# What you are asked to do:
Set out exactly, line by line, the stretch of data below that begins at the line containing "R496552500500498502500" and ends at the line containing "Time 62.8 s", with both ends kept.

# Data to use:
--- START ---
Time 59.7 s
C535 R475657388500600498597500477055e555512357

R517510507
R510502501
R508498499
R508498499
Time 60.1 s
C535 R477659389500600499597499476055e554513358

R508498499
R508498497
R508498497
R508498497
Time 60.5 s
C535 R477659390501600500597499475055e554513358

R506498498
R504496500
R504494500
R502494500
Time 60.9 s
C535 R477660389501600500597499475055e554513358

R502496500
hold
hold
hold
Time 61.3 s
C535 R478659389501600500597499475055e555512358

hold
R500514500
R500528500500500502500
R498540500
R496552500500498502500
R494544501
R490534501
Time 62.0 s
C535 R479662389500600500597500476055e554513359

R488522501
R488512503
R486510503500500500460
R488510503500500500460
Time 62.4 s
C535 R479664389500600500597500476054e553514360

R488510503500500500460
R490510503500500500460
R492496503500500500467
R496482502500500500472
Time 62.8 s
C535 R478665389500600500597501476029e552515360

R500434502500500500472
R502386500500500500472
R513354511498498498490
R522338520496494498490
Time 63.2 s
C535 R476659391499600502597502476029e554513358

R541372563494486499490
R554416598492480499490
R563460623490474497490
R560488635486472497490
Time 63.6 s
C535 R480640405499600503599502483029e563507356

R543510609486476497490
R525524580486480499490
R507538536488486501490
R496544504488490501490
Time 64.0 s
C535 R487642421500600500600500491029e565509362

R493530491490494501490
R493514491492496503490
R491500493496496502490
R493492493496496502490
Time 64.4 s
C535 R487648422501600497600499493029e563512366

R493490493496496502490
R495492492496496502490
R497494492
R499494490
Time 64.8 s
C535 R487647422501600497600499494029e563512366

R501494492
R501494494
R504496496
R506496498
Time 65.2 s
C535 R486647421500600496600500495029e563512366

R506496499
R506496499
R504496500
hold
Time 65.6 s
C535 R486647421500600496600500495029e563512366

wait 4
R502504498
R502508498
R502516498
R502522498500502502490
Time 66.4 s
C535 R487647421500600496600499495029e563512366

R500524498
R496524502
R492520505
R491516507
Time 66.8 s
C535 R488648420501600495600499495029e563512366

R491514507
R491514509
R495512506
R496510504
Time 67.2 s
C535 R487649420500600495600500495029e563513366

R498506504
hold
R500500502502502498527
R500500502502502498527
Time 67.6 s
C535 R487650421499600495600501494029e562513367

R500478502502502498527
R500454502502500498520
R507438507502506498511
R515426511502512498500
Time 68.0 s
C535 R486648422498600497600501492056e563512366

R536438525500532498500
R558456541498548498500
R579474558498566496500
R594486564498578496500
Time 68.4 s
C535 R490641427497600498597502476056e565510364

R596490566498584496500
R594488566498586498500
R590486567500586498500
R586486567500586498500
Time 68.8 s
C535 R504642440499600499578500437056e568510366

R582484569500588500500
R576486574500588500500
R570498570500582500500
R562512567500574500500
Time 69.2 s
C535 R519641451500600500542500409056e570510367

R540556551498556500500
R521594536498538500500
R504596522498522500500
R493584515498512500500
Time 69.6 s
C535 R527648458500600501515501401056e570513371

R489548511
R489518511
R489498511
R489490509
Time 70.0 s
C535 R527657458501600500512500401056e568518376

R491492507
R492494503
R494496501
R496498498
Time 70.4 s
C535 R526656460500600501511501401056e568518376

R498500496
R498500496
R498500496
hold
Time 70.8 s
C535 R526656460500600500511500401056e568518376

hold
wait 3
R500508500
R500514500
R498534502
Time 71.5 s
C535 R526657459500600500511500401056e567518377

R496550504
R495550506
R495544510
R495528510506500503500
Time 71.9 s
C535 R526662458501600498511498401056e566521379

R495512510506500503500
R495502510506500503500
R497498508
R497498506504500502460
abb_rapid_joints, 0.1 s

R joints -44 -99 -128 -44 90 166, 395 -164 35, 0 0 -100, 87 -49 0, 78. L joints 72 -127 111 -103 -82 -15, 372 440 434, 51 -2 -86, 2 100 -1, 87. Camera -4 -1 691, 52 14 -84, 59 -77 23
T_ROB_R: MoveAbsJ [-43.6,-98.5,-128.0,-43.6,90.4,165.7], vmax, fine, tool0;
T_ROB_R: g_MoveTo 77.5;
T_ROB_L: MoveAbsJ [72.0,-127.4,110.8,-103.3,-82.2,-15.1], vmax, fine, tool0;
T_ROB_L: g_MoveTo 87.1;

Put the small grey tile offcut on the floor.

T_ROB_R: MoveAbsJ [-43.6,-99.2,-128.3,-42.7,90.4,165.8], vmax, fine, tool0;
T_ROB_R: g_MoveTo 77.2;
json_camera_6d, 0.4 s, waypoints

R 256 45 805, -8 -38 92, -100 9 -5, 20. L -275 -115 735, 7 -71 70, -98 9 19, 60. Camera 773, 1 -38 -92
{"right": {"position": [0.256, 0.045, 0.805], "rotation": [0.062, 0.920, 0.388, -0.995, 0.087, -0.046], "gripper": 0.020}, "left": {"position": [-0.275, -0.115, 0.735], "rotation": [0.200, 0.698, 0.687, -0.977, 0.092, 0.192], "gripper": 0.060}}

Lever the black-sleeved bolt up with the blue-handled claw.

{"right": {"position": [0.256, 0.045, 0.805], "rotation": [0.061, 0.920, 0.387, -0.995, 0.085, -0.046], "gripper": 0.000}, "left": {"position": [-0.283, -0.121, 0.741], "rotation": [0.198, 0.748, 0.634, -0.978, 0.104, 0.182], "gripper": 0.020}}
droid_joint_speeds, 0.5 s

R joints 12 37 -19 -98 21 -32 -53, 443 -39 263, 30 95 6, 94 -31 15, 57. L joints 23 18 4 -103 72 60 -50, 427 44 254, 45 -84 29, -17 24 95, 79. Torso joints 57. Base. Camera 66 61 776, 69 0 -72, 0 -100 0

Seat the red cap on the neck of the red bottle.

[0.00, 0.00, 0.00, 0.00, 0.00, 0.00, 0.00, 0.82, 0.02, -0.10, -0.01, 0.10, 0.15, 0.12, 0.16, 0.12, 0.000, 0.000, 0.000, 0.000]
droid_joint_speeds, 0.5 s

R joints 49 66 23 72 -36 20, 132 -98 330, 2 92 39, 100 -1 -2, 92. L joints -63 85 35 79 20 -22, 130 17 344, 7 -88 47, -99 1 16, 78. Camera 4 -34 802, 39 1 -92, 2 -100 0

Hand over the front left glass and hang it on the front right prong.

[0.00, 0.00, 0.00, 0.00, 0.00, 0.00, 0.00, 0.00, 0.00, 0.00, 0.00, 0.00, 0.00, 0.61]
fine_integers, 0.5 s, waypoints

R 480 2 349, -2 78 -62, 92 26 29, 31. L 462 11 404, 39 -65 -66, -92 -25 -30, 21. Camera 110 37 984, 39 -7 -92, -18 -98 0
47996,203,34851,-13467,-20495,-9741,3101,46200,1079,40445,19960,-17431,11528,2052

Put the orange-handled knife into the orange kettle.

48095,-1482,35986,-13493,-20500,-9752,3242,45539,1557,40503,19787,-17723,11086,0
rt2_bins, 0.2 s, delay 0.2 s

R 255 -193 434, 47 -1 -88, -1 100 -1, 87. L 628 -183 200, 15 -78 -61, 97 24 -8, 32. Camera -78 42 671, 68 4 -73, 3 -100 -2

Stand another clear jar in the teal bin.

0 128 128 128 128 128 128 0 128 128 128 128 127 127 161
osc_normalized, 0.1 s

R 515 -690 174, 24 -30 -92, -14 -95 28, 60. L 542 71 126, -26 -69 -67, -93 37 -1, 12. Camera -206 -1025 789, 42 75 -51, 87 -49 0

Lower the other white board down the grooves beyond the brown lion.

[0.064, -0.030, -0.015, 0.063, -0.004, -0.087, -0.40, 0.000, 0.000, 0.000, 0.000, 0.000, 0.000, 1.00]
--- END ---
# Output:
R496552500500498502500
R494544501
R490534501
Time 62.0 s
C535 R479662389500600500597500476055e554513359

R488522501
R488512503
R486510503500500500460
R488510503500500500460
Time 62.4 s
C535 R479664389500600500597500476054e553514360

R488510503500500500460
R490510503500500500460
R492496503500500500467
R496482502500500500472
Time 62.8 s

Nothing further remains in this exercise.